The celery worker can stuck after a SQL error
Overview
We have already fixed this problem for the app:
@app.errorhandler(sqlalchemy.exc.SQLAlchemyError)
def error_handler(err):
# To prevent session from break because of unhandled error with no rollback
# https://github.com/frictionlessdata/goodtables.io/issues/97
log.info('Database session rollback by server error handler')

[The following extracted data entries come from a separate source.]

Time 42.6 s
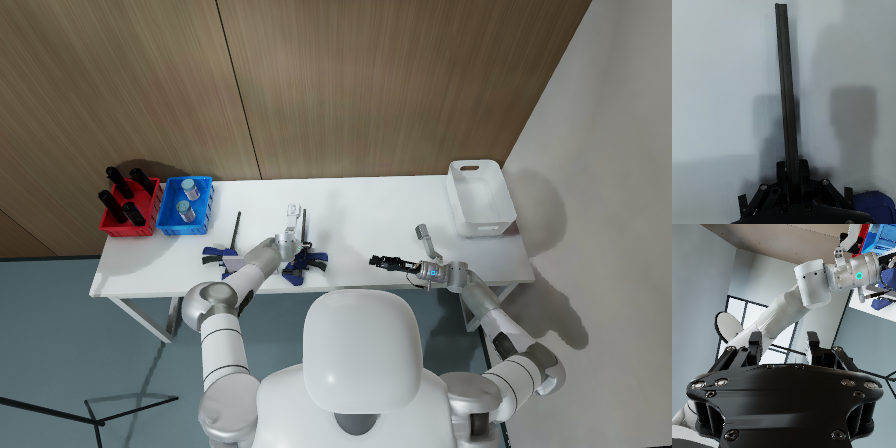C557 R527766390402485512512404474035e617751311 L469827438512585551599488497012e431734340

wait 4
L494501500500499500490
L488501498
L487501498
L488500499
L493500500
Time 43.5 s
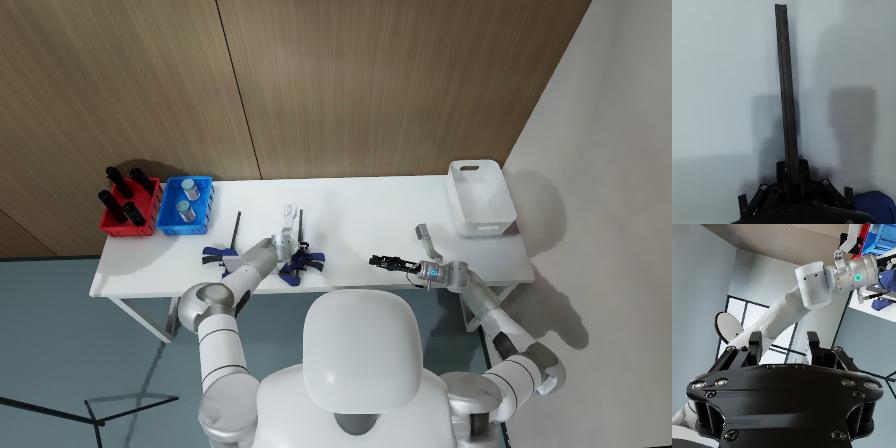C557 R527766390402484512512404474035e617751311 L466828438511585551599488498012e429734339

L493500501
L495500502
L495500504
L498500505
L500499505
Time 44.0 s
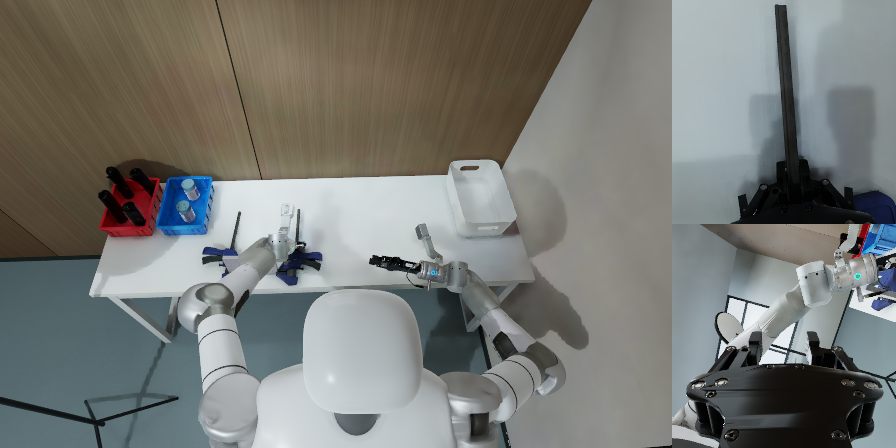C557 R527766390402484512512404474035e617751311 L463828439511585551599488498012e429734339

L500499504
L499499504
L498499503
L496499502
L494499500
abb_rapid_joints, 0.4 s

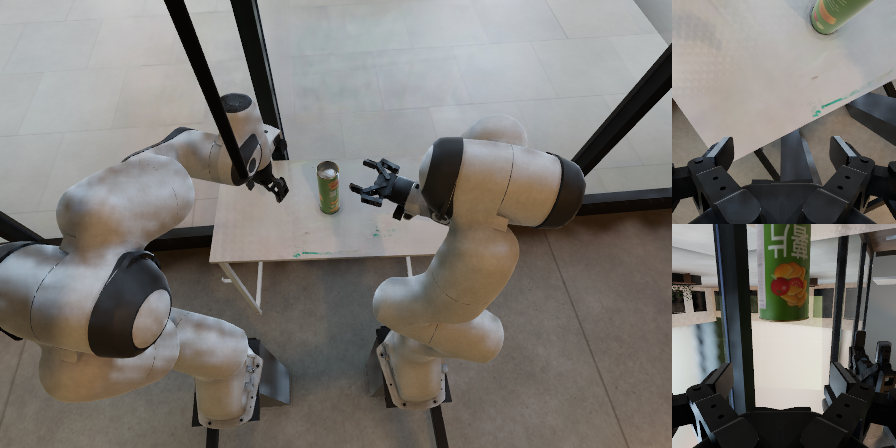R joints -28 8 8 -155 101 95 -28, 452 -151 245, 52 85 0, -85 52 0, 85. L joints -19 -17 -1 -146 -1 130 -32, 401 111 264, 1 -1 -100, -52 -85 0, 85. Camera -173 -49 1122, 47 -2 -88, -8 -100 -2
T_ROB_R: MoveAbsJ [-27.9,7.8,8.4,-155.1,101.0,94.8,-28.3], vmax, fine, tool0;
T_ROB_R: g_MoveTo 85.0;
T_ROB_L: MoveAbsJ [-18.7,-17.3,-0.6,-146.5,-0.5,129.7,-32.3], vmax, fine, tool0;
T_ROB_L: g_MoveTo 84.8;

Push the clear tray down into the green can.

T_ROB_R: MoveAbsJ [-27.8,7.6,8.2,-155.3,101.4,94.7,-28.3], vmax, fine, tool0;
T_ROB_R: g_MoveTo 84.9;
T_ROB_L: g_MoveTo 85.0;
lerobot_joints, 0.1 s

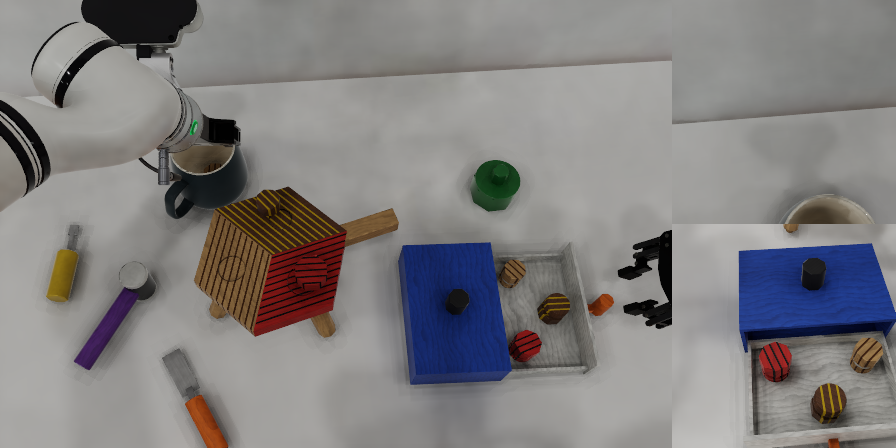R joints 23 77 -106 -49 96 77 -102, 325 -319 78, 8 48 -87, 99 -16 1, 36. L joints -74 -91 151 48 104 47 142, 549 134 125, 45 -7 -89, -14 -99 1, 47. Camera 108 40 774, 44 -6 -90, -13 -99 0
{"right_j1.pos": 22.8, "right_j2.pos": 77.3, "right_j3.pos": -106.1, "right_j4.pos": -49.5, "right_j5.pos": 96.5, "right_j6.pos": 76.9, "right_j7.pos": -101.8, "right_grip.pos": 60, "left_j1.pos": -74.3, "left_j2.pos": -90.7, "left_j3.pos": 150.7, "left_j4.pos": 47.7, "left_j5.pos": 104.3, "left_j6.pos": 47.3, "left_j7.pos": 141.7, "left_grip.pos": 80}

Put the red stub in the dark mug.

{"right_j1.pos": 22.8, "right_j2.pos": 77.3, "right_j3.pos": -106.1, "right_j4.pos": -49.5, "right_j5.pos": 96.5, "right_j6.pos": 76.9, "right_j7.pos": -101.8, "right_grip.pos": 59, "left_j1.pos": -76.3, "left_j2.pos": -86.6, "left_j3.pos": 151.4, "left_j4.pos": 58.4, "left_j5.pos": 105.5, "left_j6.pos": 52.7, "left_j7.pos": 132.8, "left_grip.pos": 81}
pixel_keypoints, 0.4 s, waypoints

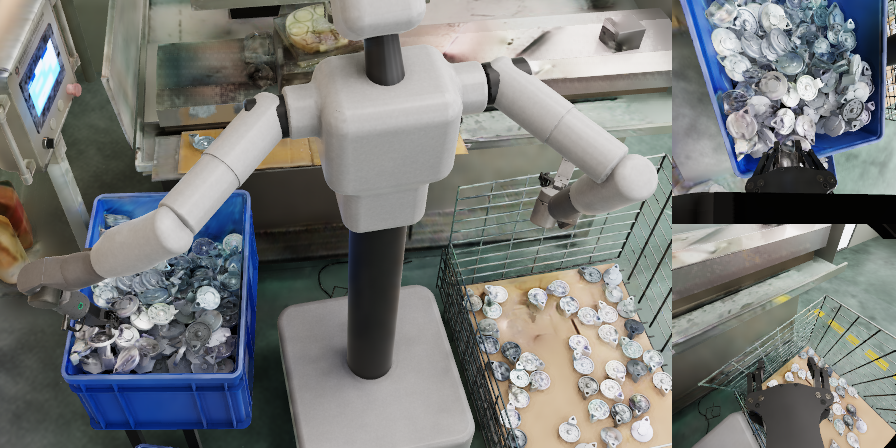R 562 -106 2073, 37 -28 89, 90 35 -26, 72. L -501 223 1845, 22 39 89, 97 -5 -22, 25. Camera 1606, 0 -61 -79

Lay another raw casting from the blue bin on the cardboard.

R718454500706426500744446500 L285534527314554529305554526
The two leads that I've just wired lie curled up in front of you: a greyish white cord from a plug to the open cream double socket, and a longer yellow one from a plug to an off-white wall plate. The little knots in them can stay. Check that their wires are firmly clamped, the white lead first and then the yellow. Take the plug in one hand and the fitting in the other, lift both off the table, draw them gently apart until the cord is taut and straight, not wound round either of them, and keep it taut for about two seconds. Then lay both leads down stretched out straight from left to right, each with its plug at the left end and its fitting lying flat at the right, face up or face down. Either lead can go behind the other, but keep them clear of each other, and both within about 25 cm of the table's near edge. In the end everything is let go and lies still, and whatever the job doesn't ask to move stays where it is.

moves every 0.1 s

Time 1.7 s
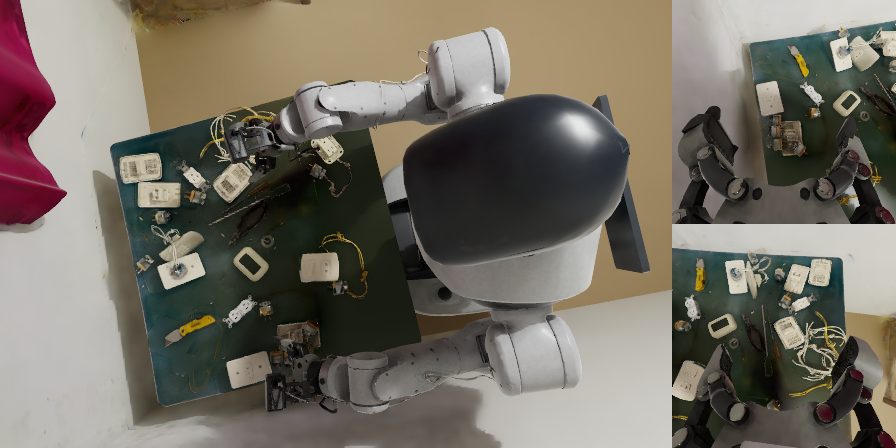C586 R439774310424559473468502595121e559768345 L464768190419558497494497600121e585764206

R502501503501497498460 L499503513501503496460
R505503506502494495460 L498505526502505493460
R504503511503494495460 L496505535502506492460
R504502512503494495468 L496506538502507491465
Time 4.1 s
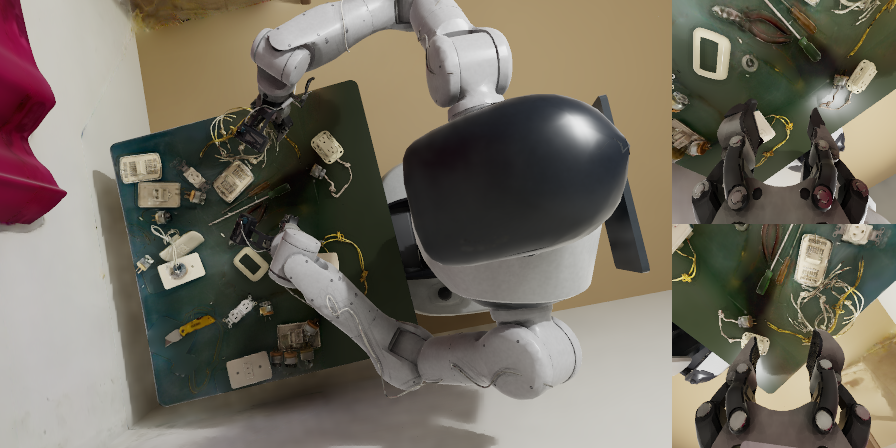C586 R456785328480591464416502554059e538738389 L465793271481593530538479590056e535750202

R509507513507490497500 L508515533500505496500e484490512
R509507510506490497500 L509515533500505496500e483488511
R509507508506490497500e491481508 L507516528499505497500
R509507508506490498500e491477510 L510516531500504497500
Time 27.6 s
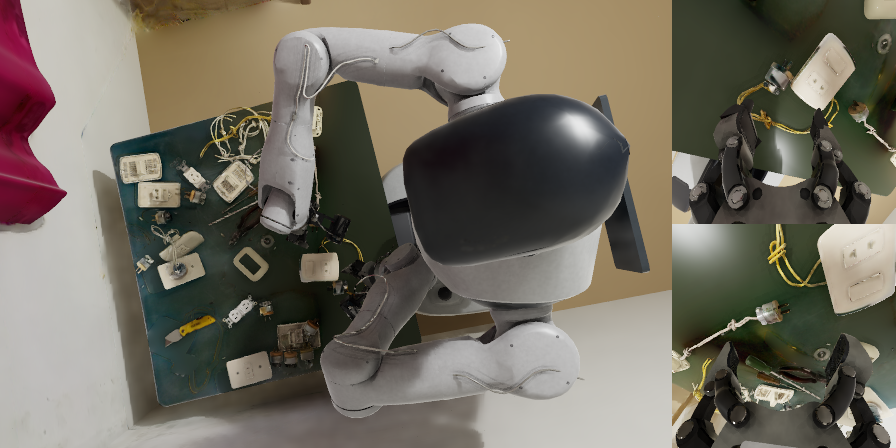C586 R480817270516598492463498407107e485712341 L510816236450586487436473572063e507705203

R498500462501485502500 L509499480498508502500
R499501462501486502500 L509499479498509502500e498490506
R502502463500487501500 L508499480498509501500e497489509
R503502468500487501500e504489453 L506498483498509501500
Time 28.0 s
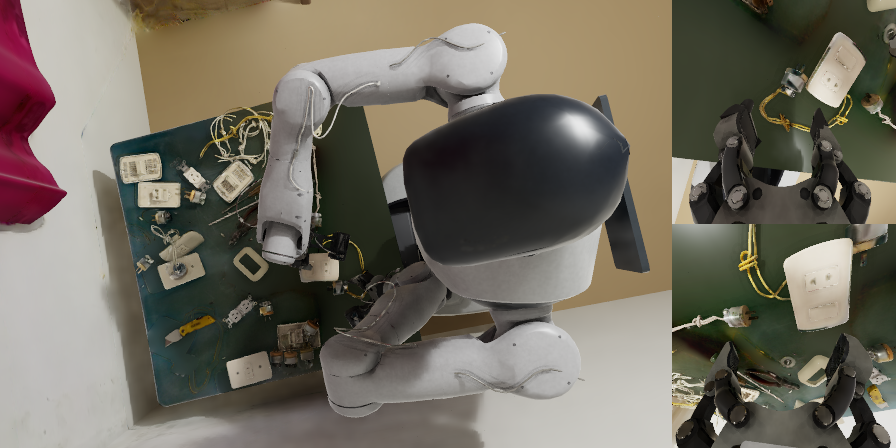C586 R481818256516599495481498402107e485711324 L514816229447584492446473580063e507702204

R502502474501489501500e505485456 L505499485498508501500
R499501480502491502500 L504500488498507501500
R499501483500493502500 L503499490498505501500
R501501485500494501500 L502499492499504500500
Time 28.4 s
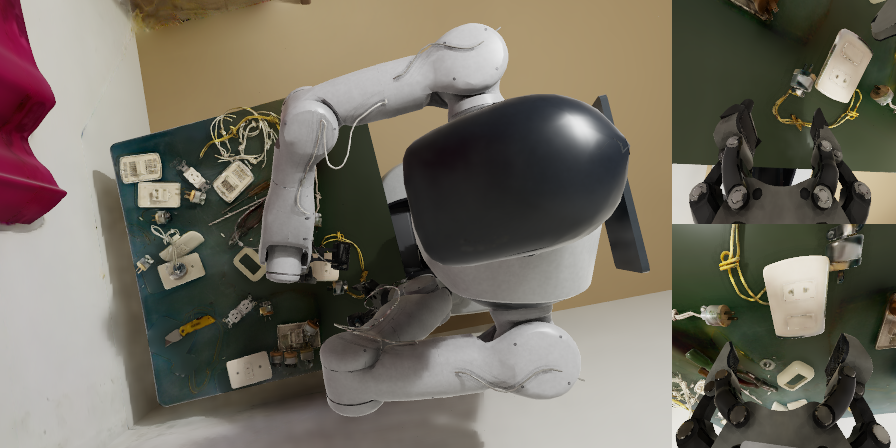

database['session'].rollback()
raise err
but it seems we run at the same problem for our workers:
sqlalchemy.exc.StatementError: (sqlalchemy.exc.InvalidRequestError) Can't reconnect until invalid transaction is rolled back
Quickfix
Restart goodtables.io pod:
kubectl get pod goodtables-io-production-xxxxxxxx-xxxx -n production -o yaml | kubectl
replace --force -f -
Logs
Note the restart at 2018-08-01 8:29 GMT and errors above
https://console.cloud.google.com/logs/viewer?interval=PT1H&project=oki-cloud&minLogLevel=0&expandAll=false×tamp=2018-08-01T08:42:22.153000000Z&customFacets=&limitCustomFacetWidth=true&advancedFilter=resource.type%3D%22container%22%0Aresource.labels.cluster_name%3D%22oki%22%0Aresource.labels.namespace_id%3D%22production%22%0Aresource.labels.project_id%3D%22oki-cloud%22%0Aresource.labels.zone:%22europe-west1-b%22%0Aresource.labels.container_name%3D%22goodtables-worker%22&scrollTimestamp=2018-08-01T08:29:35.000000000Z&dateRangeStart=2018-08-01T07:47:17.427Z&dateRangeEnd=2018-08-01T08:47:17.427Z
cc @amercader @brew
Should be related to #315
The Can't reconnect until invalid transaction is rolled back problem has happened again.
Similar issue being experienced with service. From the logs:
[2019-02-25 11:49:08,161: ERROR/MainProcess] Task handler raised error: StatementError("(sqlalchemy.exc.InvalidRequestError) Can't reconnect until invalid transaction is rolled back",)
Pod restarted on k8s infrastructure, as per command above, and working again for now.